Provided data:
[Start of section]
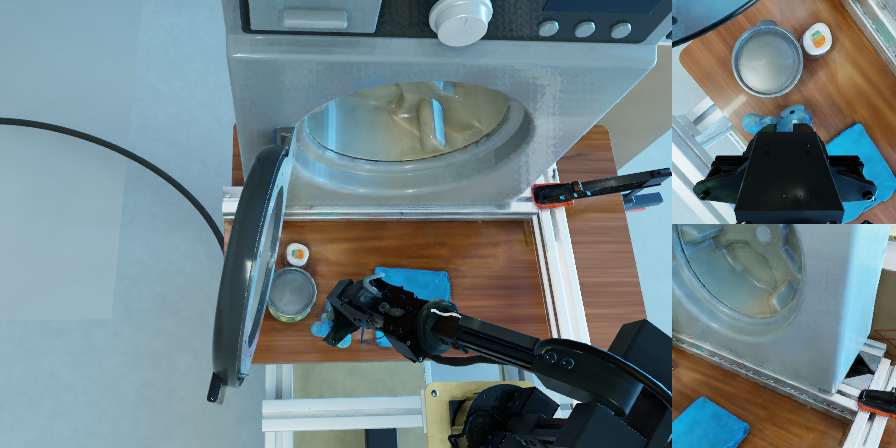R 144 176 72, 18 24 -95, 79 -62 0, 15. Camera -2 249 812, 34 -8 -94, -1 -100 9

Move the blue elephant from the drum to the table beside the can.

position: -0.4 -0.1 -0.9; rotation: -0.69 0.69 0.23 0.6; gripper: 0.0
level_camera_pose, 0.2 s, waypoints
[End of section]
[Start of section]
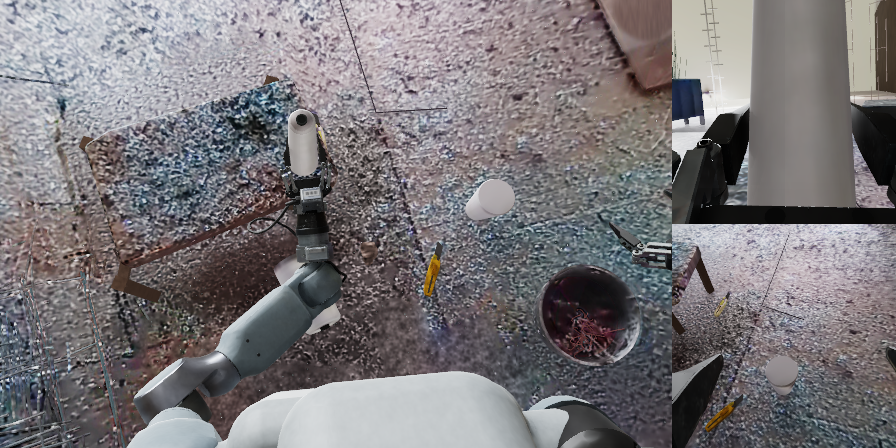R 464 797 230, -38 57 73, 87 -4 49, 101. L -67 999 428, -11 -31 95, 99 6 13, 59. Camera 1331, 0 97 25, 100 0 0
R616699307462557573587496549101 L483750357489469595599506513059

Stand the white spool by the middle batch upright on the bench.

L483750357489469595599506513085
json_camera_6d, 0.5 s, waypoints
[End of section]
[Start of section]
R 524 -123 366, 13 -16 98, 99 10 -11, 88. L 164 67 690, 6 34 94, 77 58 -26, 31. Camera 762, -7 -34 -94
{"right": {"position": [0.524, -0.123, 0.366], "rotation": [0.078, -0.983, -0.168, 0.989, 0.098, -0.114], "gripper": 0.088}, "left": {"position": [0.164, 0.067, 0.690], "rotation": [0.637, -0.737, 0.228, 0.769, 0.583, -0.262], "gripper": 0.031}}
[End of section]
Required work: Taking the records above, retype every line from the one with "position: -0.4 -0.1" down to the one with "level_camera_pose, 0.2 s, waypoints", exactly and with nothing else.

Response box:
position: -0.4 -0.1 -0.9; rotation: -0.69 0.69 0.23 0.6; gripper: 0.0
level_camera_pose, 0.2 s, waypoints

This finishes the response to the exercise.